First, Quiles-Marcucci has adduced no evidence of a long-term impairment prior to Rinaldi's letter to Defendant dated November 6, 2007, which explained the need to move Quiles-Marcucci from her previous position on account of her stress. (Docket No. 28-4 at 4.) Although Quiles-Marcucci sought treatment on February 22, 2007, the SIF discharged her to rest at home without diagnosis. (Docket No. 17-3.) Similarly, Rinaldi's note to Defendant dated May 18, 2007, requested that Defendant move Quiles-Marcucci away from the cashier's area without specifying a reason. (Docket No. 28-4.) Read in the light most favorable to Quiles-Marcucci, the record suggests a long-term impairment only as of November 6, 2007, which furnishes the basis for a disability.Sánchez-Figueroa, 527 F.3d at 214.

At the same time, Defendant did not perceive Quiles-Marcucci to be disabled; on the contrary, Valedón believed that she was falsifying her symptoms. (Docket No. 17-2 at 27-28; see Docket No. 17-7.) Defendant repeatedly sought clarification from Quiles-Marcucci's doctors as to her condition. (Docket No. 33-4 at 12.)

As the record suggests no disability before November 6, 2007, the only employment actions that could be attributed to disability discrimination are Quiles-Marcucci's lesser compensation at Christmastime in 2007 and her termination in March 2008. Sánchez-Figueroa, 527 F.3d at 214. Nevertheless, Quiles-Marcucci suffered from severe mental handicaps at the time of her termination (Docket No. 28-3 at 12, 15), had not reported for work for three months prior to her termination, insists that she is incapable of working (Docket No. 19 at 16), and has not been cleared for work by the SIF (Docket No. 17-2 at 34-35). Therefore, Quiles-Marcucci cannot show that she was able to perform the essential functions of her position. Accordingly, she has no case for adverse employment action for disability discrimination.

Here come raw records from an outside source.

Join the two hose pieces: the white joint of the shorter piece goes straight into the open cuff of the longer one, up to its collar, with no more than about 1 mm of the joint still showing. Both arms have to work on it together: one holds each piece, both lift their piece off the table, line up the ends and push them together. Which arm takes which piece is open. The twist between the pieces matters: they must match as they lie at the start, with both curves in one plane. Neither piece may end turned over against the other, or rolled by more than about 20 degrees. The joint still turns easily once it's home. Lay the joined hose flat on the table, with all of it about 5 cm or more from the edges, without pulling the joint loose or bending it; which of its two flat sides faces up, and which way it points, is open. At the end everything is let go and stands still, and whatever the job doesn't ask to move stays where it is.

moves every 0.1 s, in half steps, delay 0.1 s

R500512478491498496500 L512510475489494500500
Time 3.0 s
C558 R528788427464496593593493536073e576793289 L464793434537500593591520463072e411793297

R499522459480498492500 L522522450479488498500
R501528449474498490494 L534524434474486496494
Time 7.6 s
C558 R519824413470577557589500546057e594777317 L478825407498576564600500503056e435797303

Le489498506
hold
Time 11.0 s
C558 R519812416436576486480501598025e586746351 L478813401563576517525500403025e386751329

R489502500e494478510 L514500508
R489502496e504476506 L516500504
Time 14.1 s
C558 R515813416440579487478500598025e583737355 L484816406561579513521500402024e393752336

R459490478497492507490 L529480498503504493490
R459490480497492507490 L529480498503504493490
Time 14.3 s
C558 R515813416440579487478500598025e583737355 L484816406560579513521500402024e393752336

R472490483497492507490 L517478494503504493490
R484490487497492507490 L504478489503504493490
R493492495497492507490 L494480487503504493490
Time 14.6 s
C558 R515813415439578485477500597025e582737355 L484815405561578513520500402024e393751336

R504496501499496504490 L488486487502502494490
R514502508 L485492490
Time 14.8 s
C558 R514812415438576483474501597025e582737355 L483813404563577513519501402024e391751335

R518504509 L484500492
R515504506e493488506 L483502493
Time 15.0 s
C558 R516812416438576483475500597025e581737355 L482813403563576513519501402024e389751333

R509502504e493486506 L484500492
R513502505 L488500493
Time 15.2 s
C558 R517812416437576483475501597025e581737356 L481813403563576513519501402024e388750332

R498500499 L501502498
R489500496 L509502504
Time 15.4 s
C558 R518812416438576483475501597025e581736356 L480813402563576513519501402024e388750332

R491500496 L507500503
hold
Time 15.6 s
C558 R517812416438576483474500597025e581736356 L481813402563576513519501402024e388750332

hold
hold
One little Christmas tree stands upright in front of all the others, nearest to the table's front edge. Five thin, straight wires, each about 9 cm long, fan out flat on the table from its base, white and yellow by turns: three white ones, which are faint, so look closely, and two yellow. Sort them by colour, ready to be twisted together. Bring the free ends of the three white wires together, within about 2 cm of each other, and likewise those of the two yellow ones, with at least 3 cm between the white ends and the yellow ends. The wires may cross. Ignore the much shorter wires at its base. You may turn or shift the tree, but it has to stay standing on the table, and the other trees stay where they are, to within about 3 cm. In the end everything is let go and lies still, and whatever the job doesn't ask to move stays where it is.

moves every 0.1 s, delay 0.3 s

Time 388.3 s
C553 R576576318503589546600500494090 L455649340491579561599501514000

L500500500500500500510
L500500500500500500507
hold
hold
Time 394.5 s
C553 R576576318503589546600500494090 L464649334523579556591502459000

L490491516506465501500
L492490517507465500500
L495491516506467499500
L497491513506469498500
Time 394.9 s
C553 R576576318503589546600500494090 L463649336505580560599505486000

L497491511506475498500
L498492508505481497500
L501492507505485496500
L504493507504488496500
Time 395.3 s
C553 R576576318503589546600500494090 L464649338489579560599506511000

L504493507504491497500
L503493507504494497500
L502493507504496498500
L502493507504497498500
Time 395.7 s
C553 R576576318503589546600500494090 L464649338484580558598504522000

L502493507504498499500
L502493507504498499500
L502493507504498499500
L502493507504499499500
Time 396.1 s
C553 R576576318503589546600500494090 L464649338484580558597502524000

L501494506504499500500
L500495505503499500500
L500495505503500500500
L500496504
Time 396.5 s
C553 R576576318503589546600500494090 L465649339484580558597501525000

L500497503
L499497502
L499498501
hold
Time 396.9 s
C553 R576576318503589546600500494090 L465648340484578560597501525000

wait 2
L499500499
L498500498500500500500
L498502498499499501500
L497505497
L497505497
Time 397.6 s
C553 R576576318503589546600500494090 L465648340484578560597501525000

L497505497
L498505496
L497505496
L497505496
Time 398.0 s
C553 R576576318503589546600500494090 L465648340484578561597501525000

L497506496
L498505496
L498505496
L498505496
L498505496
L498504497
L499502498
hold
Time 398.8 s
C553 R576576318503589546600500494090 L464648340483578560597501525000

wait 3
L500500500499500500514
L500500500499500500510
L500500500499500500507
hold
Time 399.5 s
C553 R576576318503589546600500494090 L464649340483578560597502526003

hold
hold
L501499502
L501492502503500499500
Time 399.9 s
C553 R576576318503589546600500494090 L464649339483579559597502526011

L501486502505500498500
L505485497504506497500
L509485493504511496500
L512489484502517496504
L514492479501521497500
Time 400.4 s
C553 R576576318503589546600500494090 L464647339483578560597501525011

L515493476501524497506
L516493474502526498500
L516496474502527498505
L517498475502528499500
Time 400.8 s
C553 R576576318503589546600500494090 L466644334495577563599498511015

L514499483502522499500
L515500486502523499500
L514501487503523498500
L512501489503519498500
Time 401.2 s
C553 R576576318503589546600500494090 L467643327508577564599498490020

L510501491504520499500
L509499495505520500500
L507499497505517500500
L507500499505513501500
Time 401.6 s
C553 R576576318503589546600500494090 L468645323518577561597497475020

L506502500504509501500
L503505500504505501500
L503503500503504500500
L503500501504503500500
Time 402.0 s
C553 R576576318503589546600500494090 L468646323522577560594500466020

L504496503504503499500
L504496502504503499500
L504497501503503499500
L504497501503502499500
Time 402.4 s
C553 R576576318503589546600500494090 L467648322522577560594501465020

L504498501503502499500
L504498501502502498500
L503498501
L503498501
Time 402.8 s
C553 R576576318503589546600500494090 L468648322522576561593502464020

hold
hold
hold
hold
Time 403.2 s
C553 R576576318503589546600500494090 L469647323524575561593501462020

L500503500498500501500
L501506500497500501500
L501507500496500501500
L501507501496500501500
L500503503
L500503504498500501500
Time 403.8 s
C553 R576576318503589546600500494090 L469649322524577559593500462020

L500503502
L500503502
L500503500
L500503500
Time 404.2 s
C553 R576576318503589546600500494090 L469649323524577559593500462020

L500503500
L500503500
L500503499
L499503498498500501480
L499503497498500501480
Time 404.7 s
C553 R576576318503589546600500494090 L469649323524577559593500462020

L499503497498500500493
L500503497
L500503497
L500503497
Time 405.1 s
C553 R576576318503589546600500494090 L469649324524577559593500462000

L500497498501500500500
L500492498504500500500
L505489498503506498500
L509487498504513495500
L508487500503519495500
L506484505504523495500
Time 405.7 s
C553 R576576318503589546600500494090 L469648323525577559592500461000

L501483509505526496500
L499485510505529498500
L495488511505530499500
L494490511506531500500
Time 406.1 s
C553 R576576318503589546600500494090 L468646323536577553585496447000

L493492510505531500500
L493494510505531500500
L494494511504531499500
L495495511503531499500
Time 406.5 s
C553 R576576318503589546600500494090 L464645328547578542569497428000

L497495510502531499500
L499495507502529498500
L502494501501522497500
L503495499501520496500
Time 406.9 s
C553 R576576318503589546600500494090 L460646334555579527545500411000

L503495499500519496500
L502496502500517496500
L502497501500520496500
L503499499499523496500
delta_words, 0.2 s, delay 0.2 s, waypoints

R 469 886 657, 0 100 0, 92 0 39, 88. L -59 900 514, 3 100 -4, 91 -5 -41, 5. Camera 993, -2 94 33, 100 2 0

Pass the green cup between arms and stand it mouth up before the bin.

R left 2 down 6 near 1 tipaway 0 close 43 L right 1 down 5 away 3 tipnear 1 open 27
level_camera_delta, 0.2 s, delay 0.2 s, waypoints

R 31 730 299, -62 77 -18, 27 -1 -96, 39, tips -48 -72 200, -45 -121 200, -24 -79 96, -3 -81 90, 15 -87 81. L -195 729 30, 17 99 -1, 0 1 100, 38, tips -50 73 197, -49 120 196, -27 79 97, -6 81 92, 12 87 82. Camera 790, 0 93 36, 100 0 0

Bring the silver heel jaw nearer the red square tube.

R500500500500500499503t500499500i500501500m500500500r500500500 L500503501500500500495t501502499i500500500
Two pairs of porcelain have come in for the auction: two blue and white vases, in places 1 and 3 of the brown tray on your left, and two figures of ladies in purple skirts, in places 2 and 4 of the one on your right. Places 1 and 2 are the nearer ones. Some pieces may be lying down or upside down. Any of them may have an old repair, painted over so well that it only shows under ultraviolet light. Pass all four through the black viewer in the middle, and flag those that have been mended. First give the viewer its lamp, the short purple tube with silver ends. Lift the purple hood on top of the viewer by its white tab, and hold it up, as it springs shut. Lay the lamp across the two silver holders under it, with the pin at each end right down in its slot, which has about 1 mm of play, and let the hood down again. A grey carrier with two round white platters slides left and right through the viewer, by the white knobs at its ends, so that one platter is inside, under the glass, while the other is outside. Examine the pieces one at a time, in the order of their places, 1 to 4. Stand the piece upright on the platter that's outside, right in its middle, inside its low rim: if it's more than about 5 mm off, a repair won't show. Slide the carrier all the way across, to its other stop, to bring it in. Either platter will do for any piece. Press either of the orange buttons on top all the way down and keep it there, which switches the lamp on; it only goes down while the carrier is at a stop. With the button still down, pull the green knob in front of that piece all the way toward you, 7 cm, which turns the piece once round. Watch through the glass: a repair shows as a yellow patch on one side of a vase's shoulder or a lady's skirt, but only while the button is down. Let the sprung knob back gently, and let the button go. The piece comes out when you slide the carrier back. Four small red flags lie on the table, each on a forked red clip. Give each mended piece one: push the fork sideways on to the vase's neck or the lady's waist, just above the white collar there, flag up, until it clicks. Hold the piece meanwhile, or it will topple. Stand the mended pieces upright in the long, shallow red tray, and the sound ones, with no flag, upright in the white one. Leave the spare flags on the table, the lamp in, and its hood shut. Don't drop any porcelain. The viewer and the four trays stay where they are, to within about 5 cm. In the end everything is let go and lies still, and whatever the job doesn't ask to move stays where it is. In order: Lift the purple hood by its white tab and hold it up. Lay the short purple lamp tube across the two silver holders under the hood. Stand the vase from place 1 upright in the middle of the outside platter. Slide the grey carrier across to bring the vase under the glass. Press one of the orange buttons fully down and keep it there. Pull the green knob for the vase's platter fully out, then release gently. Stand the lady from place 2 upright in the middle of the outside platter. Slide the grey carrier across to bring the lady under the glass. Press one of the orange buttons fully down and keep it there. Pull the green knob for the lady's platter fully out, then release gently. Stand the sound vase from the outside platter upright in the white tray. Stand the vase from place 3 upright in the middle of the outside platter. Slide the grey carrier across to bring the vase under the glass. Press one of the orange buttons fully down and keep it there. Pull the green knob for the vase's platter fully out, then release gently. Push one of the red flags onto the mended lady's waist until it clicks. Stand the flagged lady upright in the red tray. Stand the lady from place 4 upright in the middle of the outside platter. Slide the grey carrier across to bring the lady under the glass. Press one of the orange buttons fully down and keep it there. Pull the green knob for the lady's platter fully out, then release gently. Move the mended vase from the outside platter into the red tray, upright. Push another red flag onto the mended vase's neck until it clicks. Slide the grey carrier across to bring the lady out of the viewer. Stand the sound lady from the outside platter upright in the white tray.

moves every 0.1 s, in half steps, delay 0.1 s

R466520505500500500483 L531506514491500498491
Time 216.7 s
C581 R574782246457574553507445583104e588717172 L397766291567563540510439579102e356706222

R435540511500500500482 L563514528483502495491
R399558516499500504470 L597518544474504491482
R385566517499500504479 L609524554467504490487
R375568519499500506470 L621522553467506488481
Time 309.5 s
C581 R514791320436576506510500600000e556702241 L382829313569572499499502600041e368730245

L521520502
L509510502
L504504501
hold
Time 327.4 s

See Orta-Castro, 447 F.3d at 111.

2. Hostile Work Environment

To establish a claim for a hostile work environment due to disability discrimination, a plaintiff must show "that [s]he was (1) disabled, (2) that [s]he was subjected to a hostile environment, and (3) that the hostility was directed at [her] because of [her] disability." Quiles-Quiles v. Henderson, 439 F.3d 1, 5 (1st Cir. 2006). To be deemed hostile, a workplace must have been "permeated with discriminatory intimidation, ridicule, and insult that [was] sufficiently severe or pervasive to alter the conditions . . . of [the plaintiff's] employment and create an abusive working environment." Id. at 7 (quoting Harris v. Forklift Sys., Inc., 510 U.S. 17, 21 (1993)) (internal quotation marks omitted). Relevant factors include "the severity of the conduct, its frequency, and whether it unreasonably interfered with the victim's work performance." Id. (citing Harris, 510 U.S. at 23).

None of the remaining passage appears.